The goal is to close a projected $16.7 million per year gap between what the fund needs each year and what it actually brings in.

“This is a problem that’s easier to remedy now than 10 years from now,” said Paul Doane, the association’s executive director. “I’m convinced this is a major step forward that will help both the long-term solvency and sustainability issue.”

It’s imperative that the remedy include 3 things. First, it’s imperative that the fix end the defined benefit plan. Next, it’s imperative that retire-and-rehire programs stop ASAP. Finally, it’s imperative that early retirement be eliminated. Here’s why it’s imperative the retire-then-rehire program is stopped:

The fund estimates it could get another $3.4 million by increasing employee and employer contributions by 1 percent for each and modifying early retirement and return-to-work policies.

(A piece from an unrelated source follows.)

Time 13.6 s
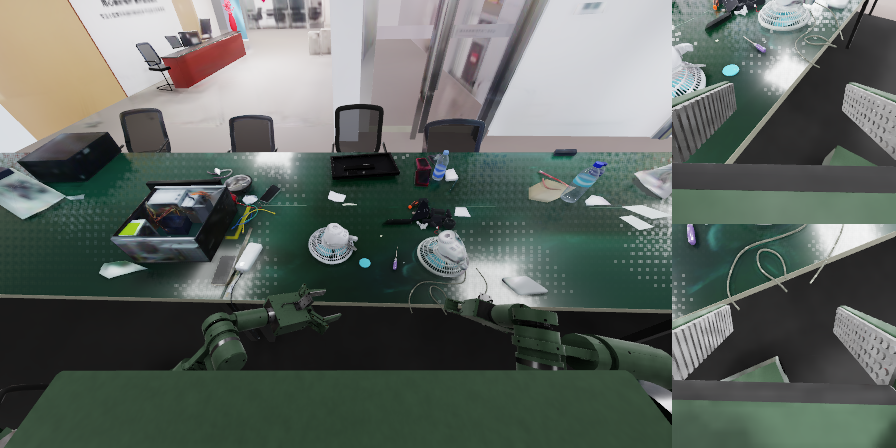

Under the proposal, retirees would have to wait six months before they can return to a job with the district, up from 30 days now. And, if they make more than $46,000 after they return, they would lose some pension benefits, which are now set aside and paid out after returnees leave the district.

TRANSLATION: Retire-then-rehire programs are costing taxpayers millions of dollars in pensions.

What’s fair about telling private sector employees that they’re getting hit with a tax increase to pay for a teacher to retire when they’re 55, then start collecting a pension, then go on a month-long vacation before getting a cushy consultant’s job? That’s the system as it currently exists.

Why should taxpayers be funding a pension fund so public sector employees can retire when they’re fifty-something, especially when it’s a defined benefit pension plan?

There’s a fight brewing on this crisis. This provides a good glimpse into the bailout fight:

Rep. Phyllis Kahn, DFL-Minneapolis, who will sponsor the House version of the bill, said this proposal is “fair, appropriate and prudent.”

She noted that St. Paul Teachers received no state aid from 1987 to 1993. The state provided $22 million in annual aid to help the former Minneapolis teachers’ pension fund reduce its shortfall before it merged into the state’s larger Teachers Retirement Association pension fund.

But Thompson rejects the idea of using taxpayer dollars to shore up the fund while many private-sector workers are scaling back their own retirement plans because of the market downturn. He said the proposal is especially unpalatable because its proposed benefit increase negates the higher contributions from employees.

“In a nutshell, the St. Paul Teachers’ Retirement Fund is looking for a net increase in benefits, with the state acting as a guarantor of their investments,” he said. “In this economy, that’s really asking a lot.”

Rep. Kahn’s reply exposed the system’s flaw when she said that St. Paul teachers didn’t receive any state aid from 1987 through 1993. The first pertinent question is “why should Minnesota taxpayers bailout a St. Paul public employees pension plan”? The thinking should’ve been that a pension plan that’s underfunded at a time when the economy and stock market are going strong has a major structural flaw.

The response back then should’ve been to either insist on major structural reforms or let the teachers and trustees run the pension into bankruptcy. Overpromising isn’t a virtue. It’s a curse.

Sen. Thompson is right in saying that it’s wrong to ask taxpayers to fund a bailout that would improve benefits for people in the St. Paul Teachers’ Retirement Fund. With people living longer, increasing benefits isn’t sustainable. That means this pension fund will need another bailout a decade from now.

How’s that fair to private sector taxpayers?